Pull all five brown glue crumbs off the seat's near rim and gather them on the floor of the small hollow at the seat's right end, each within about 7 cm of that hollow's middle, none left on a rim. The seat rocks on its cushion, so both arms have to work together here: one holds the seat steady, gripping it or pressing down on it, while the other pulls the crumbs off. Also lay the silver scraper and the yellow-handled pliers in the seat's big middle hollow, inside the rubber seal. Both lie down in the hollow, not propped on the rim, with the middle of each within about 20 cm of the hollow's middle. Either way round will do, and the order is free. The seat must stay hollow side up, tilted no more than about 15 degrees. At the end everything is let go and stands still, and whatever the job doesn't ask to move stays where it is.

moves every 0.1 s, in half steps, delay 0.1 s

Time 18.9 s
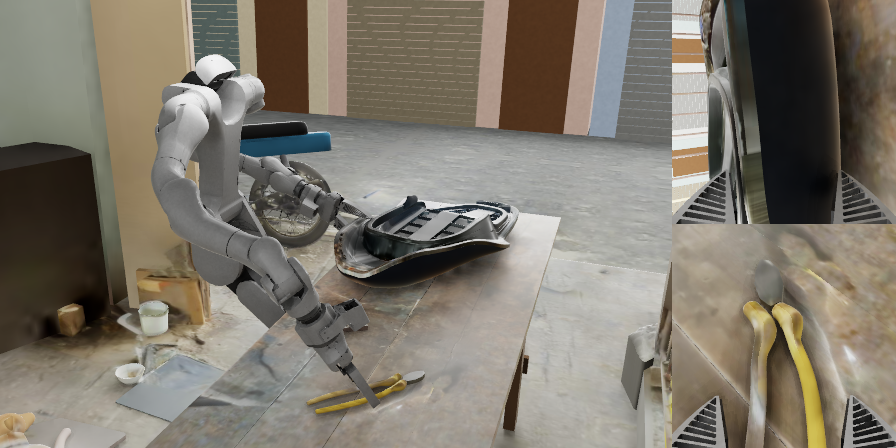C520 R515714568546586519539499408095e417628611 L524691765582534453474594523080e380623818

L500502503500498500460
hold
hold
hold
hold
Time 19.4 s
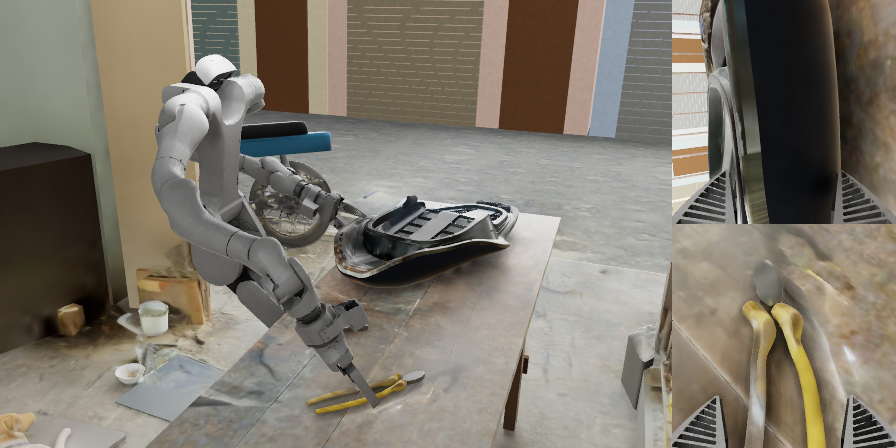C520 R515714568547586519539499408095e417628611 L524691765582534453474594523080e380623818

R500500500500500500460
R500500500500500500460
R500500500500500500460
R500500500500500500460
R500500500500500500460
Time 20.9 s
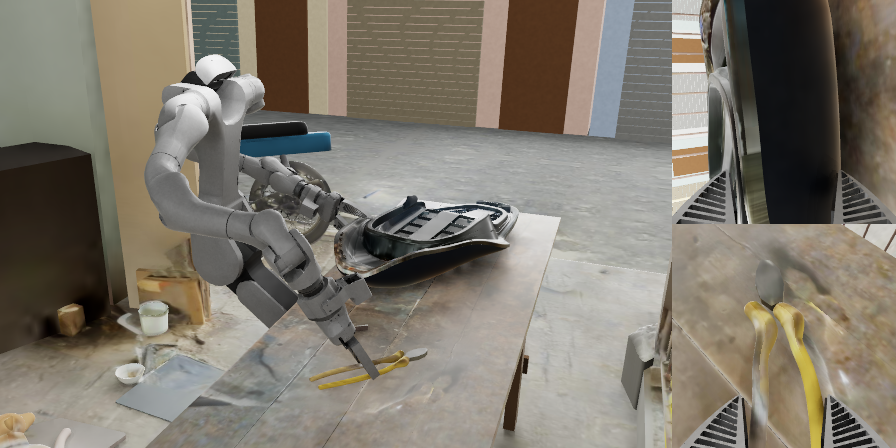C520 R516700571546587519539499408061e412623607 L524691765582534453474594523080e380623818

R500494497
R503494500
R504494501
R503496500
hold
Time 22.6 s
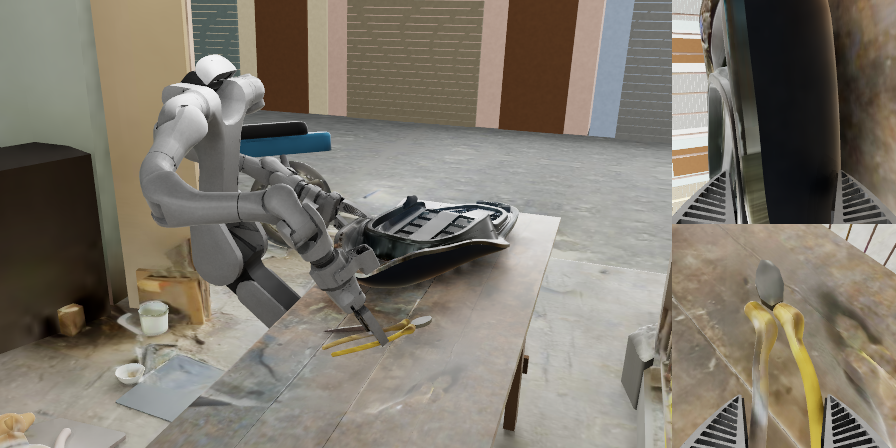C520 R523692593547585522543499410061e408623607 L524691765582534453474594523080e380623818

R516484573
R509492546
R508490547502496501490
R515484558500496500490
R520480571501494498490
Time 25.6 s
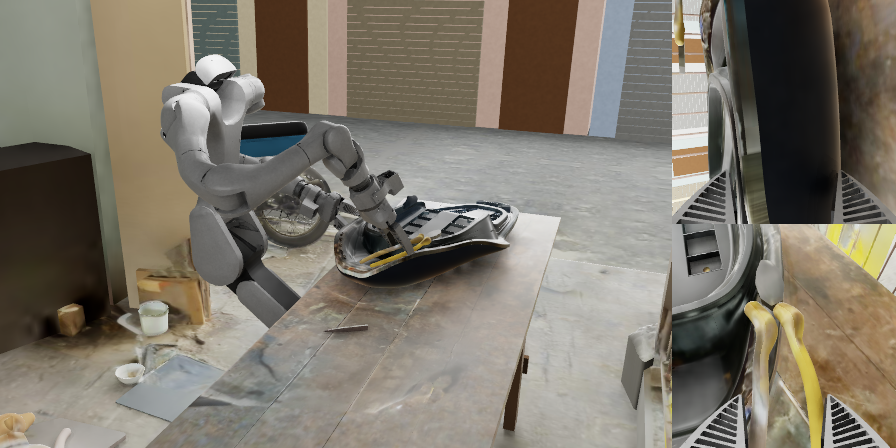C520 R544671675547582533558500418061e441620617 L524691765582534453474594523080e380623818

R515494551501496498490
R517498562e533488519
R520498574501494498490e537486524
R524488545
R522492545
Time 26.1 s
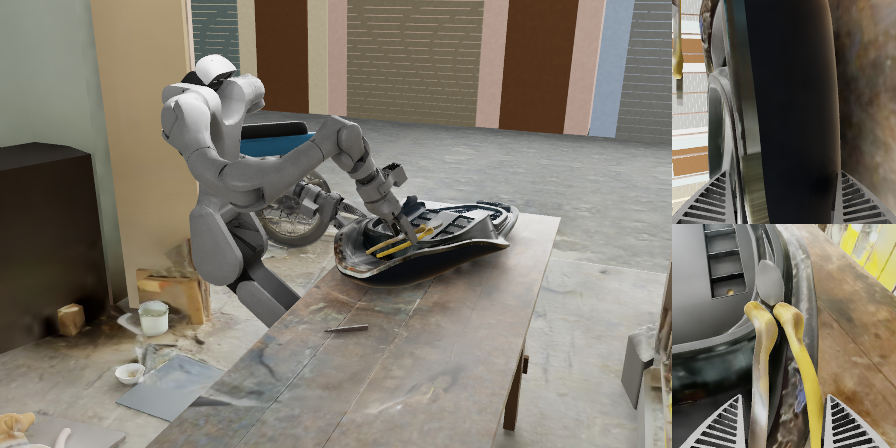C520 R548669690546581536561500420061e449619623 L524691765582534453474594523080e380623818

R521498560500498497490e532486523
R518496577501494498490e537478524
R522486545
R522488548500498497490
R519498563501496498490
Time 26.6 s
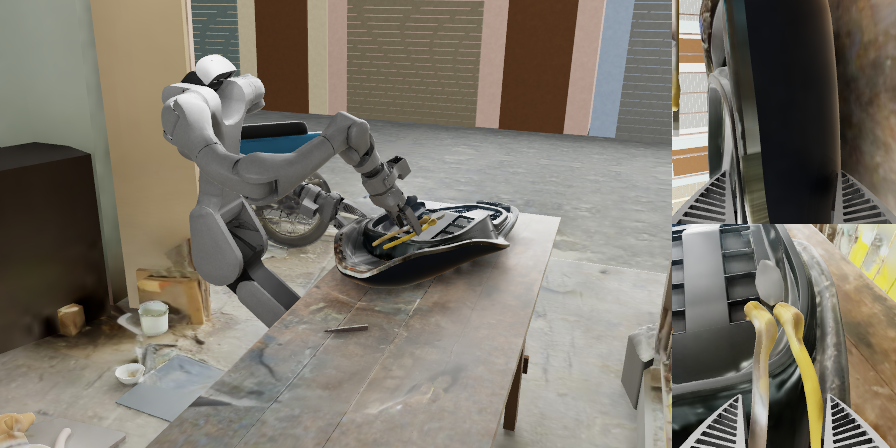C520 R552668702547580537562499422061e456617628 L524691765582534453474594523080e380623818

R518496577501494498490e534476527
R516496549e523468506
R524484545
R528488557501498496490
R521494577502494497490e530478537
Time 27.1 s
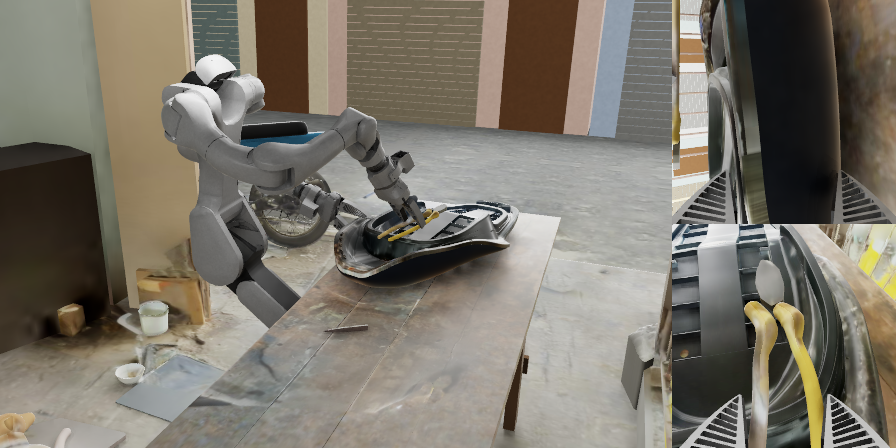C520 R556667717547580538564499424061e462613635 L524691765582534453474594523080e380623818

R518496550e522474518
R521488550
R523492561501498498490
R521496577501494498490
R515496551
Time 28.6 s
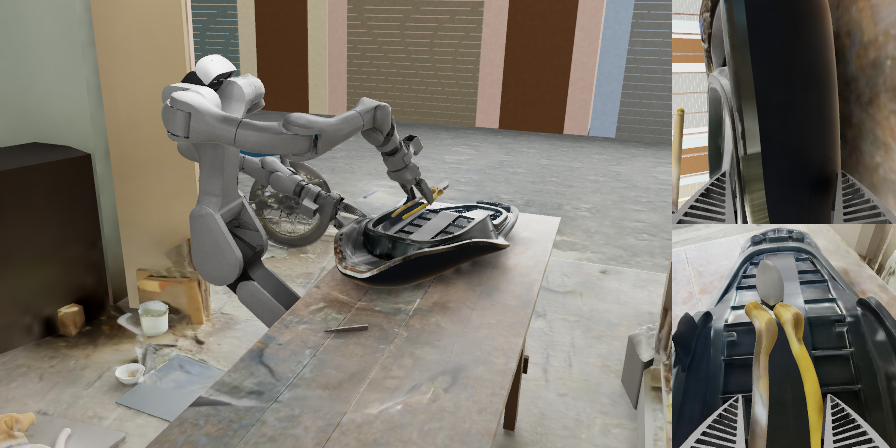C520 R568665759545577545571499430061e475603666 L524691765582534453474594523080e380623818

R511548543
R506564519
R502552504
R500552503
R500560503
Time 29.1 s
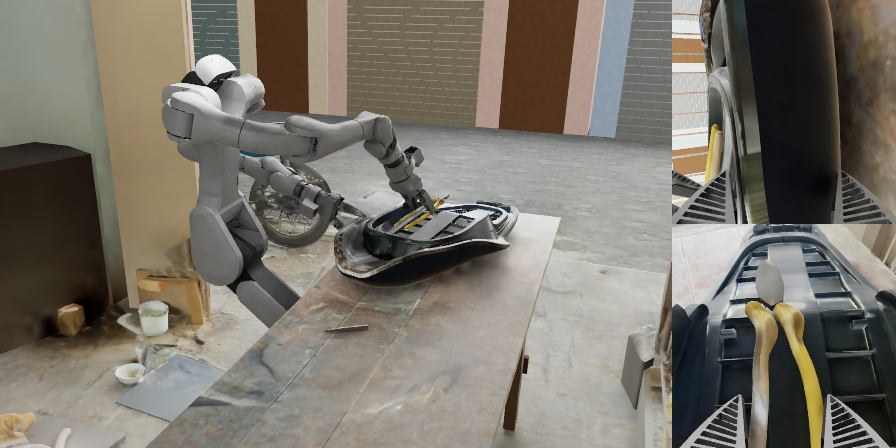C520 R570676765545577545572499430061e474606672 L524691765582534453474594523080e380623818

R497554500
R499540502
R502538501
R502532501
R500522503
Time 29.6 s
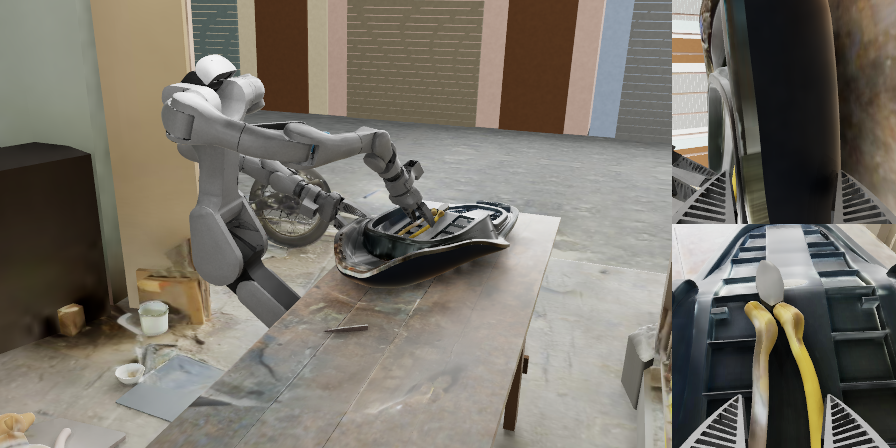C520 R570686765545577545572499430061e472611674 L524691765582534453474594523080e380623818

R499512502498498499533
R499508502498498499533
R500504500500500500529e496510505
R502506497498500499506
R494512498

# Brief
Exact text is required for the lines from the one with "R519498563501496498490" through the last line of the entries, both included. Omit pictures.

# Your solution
R519498563501496498490
Time 26.6 s
C520 R552668702547580537562499422061e456617628 L524691765582534453474594523080e380623818

R518496577501494498490e534476527
R516496549e523468506
R524484545
R528488557501498496490
R521494577502494497490e530478537
Time 27.1 s
C520 R556667717547580538564499424061e462613635 L524691765582534453474594523080e380623818

R518496550e522474518
R521488550
R523492561501498498490
R521496577501494498490
R515496551
Time 28.6 s
C520 R568665759545577545571499430061e475603666 L524691765582534453474594523080e380623818

R511548543
R506564519
R502552504
R500552503
R500560503
Time 29.1 s
C520 R570676765545577545572499430061e474606672 L524691765582534453474594523080e380623818

R497554500
R499540502
R502538501
R502532501
R500522503
Time 29.6 s
C520 R570686765545577545572499430061e472611674 L524691765582534453474594523080e380623818

R499512502498498499533
R499508502498498499533
R500504500500500500529e496510505
R502506497498500499506
R494512498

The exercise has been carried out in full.